Никита не понял, как все это произошло. Он с матерью просто вывалился из вагона на чьи-то спины. Потом они бежали куда-то, подлезали под вагоны, и Никита больно ушиб об рельсы коленку. «Скорее! Скорее!» — торопил Абрам Львович. Паровозы гудели реже, сирена вовсе умолкла. Зато все небо наполнилось злобным ревом. Никита мельком глянул вверх. Ему показалось, что что-то огромное нависло над ними. Он ясно различил черный, с желтой каемкой крест. «Ложись!» — не крикнула, а прошептала мать, и с неожиданной силой повалила Никиту на землю. Падая, он разглядел пыльный лопух и комки конского навоза. Последнее, что сверкнуло в его сознании, был дикий, отчаянный вопль матери, и в то же мгновение померк свет.
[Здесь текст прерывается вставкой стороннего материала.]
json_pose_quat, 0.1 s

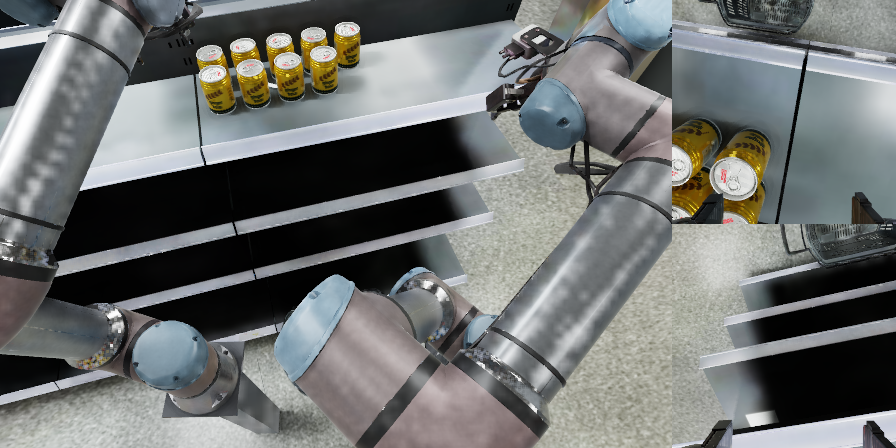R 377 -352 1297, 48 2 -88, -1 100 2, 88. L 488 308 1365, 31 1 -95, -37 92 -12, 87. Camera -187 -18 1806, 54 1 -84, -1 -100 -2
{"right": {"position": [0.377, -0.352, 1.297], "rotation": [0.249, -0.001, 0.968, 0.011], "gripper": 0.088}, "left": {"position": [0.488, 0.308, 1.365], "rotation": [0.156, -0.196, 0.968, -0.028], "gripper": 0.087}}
И началась новая жизнь Никиты.
Отброшенный взрывной волной Абрам Львович скоро очнулся. С трудом поднялся он на ноги, огляделся, одними губами сказал: «О бог мой!» — и, застонав, закрыл руками лицо. Сонечка лежала неподвижно, уткнувшись головой в пыльные лопухи. На затылке ее, оплывая на воротник блузки, бугрилась темно-красная нашлепка. Весь залитый кровью, Никита скорчился возле матери, как-то боком, неестественно подогнув под грудь голову и вывернув в локте правую руку.
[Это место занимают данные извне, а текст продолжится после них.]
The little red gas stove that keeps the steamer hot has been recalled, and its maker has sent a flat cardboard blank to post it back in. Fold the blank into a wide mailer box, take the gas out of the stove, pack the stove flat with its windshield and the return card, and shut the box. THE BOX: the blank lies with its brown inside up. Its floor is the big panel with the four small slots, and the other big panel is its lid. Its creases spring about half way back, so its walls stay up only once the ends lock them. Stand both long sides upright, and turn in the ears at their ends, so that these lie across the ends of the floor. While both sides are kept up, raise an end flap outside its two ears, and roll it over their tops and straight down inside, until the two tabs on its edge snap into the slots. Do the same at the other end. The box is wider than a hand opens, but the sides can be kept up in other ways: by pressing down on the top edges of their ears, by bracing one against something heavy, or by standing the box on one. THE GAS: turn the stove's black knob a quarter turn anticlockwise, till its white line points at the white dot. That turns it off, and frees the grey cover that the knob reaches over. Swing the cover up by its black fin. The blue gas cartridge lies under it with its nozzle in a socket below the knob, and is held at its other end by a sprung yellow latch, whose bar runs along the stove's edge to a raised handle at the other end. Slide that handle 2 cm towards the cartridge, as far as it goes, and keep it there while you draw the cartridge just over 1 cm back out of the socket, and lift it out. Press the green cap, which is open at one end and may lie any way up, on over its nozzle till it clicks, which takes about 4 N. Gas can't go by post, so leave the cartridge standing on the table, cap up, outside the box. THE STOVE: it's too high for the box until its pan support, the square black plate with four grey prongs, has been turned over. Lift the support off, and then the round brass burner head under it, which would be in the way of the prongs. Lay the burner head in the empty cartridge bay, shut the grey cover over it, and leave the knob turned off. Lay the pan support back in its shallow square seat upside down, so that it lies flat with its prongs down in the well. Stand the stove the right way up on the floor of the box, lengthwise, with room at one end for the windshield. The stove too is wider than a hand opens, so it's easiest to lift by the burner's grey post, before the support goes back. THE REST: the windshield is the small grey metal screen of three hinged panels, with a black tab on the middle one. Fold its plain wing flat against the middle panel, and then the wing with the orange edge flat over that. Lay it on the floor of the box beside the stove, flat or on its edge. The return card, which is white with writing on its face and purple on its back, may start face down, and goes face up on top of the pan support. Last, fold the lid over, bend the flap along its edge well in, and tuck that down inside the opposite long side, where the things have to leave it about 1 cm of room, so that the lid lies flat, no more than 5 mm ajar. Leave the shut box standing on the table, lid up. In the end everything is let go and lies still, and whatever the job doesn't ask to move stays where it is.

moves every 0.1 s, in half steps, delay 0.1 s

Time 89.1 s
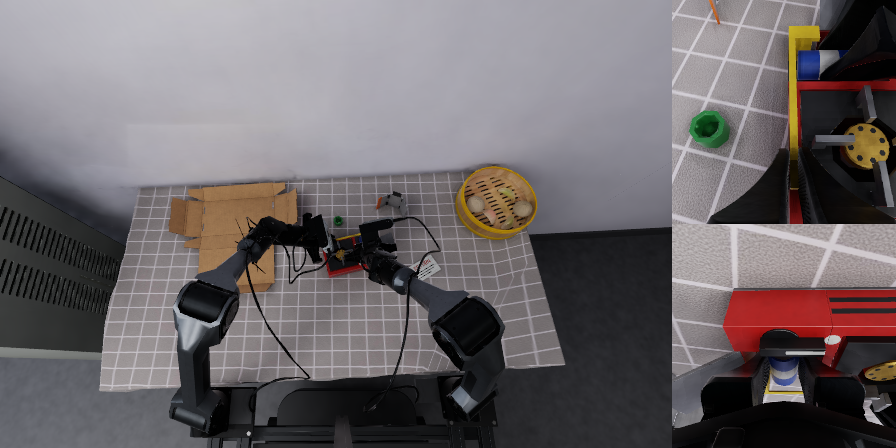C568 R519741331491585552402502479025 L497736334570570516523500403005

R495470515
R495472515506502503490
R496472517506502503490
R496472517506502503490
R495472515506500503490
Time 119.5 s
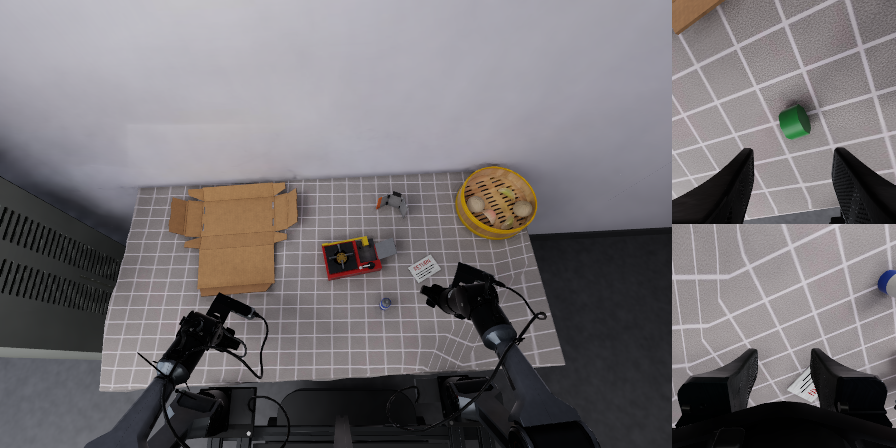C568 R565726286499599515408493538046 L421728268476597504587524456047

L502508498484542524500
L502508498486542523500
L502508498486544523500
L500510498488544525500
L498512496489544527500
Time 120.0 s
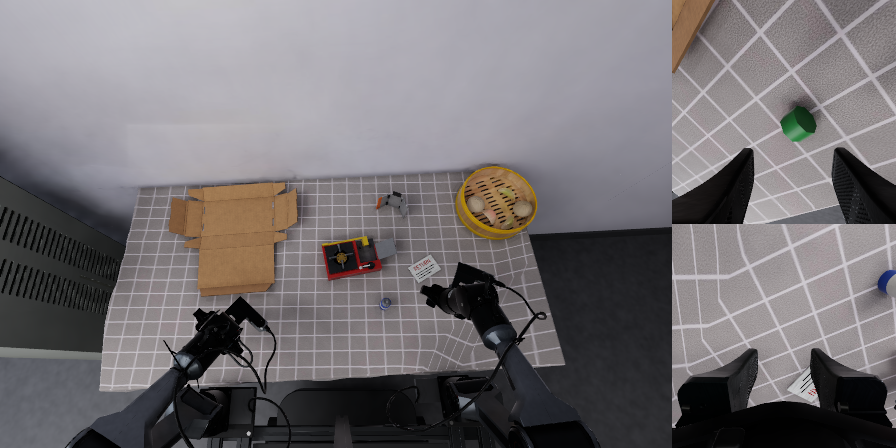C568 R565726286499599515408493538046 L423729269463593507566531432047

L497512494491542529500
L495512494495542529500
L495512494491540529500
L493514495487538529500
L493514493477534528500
Стоны и крики раздавались вокруг. Пригибаясь к земле, бежали обезумевшие от страха люди. Абраму Львовичу стало нехорошо, его вырвало. Обессиленный, он опустился на пыльную дорогу и, привалившись к вывернутому телеграфному столбу, замер. Он сидел, точно в столбняке, не в силах двинуть ни рукой, ни ногой. Он видел, как санитары подошли к Сонечке и Никите и один нагнулся над ними. «Оба?» — спросил другой. «Сам, что ли, не видишь? — ворчливо сказал санитар. — Берись!» И они на одни носилки навалили Сонечку с Никитой и понесли.
Поезд, в котором ехали беженцы, оказался невредимым. Кое-как добравшись до своего вагона, Абрам Львович поехал дальше, а когда приехал на место, сразу же известил Сергея Федорыча о постигшем его несчастии. И все было им правильно описано.
Но откуда он мог знать, что Никита остался жив? Да ведь и сами санитары думали, что он убит. Они уверенно несли оба тела — матери и сына — к яме, в которую закапывали убитых. Однако врач, свидетельствовавший всех приносимых к яме, нашел в Никите признаки жизни. Больше того, Никита даже ранен не был, на нем не оказалось, не считая кровоподтека на колене от удара об рельсу, ни единой царапины. Кровь, так обильно забрызгавшая Никиту, была кровью его матери.
Всего этого Абрам Львович не знал и, сам того не ведая, обманул Сергея Федорыча. И тот долгое, очень долгое время считал своего сына погибшим.
Никита же не мог известить о себе отца потому, что в результате контузии лишился памяти и целых три года решительно не знал, не только кто его отец, но и как его самого-то зовут.
Положение Никиты, когда его выписывали из больницы, было ужасным.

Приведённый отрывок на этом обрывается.